= Expansive clay =

Clay soil prone to swelling and shrinking

Expansive clay, also called expansive soil, is a clay soil prone to large volume changes (swelling and shrinking) directly related to changes in water content. Soils with a high content of expansive minerals can form deep cracks in drier seasons or years; such soils are called vertisols. Soils with smectite clay minerals, including montmorillonite, kaolinite, and illite group minerals, such as montmorillonite-containing bentonite, have the most dramatic shrink–swell capacity.

The mineral make-up of this type of soil is responsible for the moisture retaining capabilities. All clays consist of mineral sheets packaged into layers, and can be classified as either 1:1 or 2:1. These ratios refer to the proportion of tetrahedral sheets to octahedral sheets. Octahedral sheets are sandwiched between two tetrahedral sheets in 2:1 clays, while 1:1 clays have sheets in matched pairs. Expansive clays have an expanding crystal lattice in a 2:1 ratio; however, there are 2:1 non-expansive clays.

== Identification of expansive clay ==
To confirm the presence of expansive clay soils, geotechnical engineers may perform laboratory testing techniques to assess shrink-swell potential. Atterberg limits measure the plasticity index (PI) and liquid limit (LL) to determine soil behavior, where PI over 35 indicates high expansion potential, and LL over 50 suggests significant swelling characteristics.

A free swell test measures the free swell index (FSI) by comparing the volume of dry soil in water to its volume in kerosene. A mineralogical analysis is an X-ray diffraction (XRD) test that can identify specific clay minerals, such as montmorillonite, which would indicate shrink-swell qualities of the soil.

Field assessment for expansive soil may also be conducted, including a visual inspection to identify surface characteristics such as gilgai topography (alternating mounds and depressions) and deep shrinkage cracks. Another field assessment is a simple hand test that involves rolling moistened soil into a thread. If the thread can be rolled to a diameter of 3 mm without crumbling, the soil likely contains a measurable amount of clay content, indicating some expansiveness.

== Risk assessment ==
Identification criteria for soil expansion based on oedometer swell potential values:

| Degree of Expansion | Colloid Content (%) | Plasticity Index (%) | Shrinkage Index (%) | Expansion in Oedometer as per Holts and Gibbs (%) |
|---|---|---|---|---|
| Low | <17 | < 18 | <15 | <10 |
| Medium | 12-27 | 15-28 | 15-30 | 10-20 |
| High | 18-37 | 25-41 | 30-60 | 20-30 |
| Very High | >27 | > 35 | >60 | >30 |

== Managing expansive soils ==
Managing the effects of expansive clay on structures built in affected areas is an important consideration in geotechnical and structural engineering. Several techniques are used across the construction sector, depending on environment, cost, and schedule limitations.

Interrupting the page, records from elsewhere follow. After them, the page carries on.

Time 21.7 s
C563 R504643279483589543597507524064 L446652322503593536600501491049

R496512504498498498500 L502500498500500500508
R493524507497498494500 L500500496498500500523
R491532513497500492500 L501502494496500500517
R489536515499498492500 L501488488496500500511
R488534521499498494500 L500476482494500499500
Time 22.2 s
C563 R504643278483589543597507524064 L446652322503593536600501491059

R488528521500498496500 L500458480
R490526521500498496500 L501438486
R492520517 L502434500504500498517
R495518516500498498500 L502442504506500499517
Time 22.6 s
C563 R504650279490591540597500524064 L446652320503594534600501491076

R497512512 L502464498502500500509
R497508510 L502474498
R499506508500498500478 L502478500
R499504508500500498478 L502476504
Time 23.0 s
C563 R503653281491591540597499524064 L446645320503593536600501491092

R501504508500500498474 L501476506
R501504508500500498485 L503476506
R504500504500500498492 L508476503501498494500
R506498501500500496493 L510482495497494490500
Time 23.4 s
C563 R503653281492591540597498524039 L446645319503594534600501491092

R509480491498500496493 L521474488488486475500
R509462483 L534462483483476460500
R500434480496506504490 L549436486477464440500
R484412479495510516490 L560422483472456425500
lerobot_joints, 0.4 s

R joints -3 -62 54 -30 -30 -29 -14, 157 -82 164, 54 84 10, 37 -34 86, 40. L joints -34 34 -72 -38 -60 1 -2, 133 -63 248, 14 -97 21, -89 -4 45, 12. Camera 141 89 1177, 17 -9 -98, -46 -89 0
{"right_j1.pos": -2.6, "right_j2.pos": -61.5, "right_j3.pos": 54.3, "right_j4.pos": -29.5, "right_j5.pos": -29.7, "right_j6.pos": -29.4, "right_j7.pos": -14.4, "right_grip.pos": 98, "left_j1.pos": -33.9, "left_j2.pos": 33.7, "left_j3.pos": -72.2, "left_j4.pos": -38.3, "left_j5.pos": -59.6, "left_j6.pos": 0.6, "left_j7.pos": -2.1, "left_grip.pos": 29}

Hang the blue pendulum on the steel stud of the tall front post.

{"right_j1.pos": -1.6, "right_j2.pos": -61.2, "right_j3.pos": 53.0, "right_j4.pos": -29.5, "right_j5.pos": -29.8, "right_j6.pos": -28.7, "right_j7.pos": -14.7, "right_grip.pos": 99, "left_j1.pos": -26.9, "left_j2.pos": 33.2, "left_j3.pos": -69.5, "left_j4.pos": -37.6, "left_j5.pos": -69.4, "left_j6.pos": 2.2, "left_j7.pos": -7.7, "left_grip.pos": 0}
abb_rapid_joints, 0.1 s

=== Structural engineering ===
Structural solutions are engineered designs integrated and implemented during the foundation phase of construction. Structural design elements mitigate soils from the upward or adjacent pressures of swelling soils through physical means.

One or more techniques may be employed to manage expansive soil effects. These include designs that call for digging deep foundations or installing pile systems extending beyond affected soil depths and reinforced slab-on-grade construction with underlying crossbeams.

Void spaces beneath foundations, created with void forms, provide empty spaces for swelling soil to move into, insulating the foundation from the impact caused by this pressure. Void forms come in various materials and formats, including degradable (paper, carton forms) and non-degradable (collapsible plastic, EPS foam), designed to work under structural concrete slabs, piers, and beams.

=== Chemical stabilization ===
Chemical stabilizers are specialized compounds that modify soil properties to create a more stable foundation for built-in expansive soil conditions. They work by altering the soil's chemical composition and physical characteristics through biological, physical, and chemical additions.

Common chemical expansive clay treatments include lime, portland cement, fly ash, and polymer-based additives. More recently, chemical injection (potassium, acid, or acid-oil) has been introduced as a more cost-effective means of minimizing the expansiveness of clay soils, namely by altering the clay's molecular structure and reducing the soils Ionic Exchange Rate with water.

=== Moisture control ===
Moisture control manages the swelling potential of expansive soils through preventative measures designed to redirect environmental water sources and maintain a consistent moisture equilibrium beneath and around structures.

Strategies may include drainage systems and grading for surface water management, using sump pumps, impermeable vertical moisture barriers, and landscaping designs incorporating vegetation, moisture-regulating ground cover, and/or buffer zones around the structure.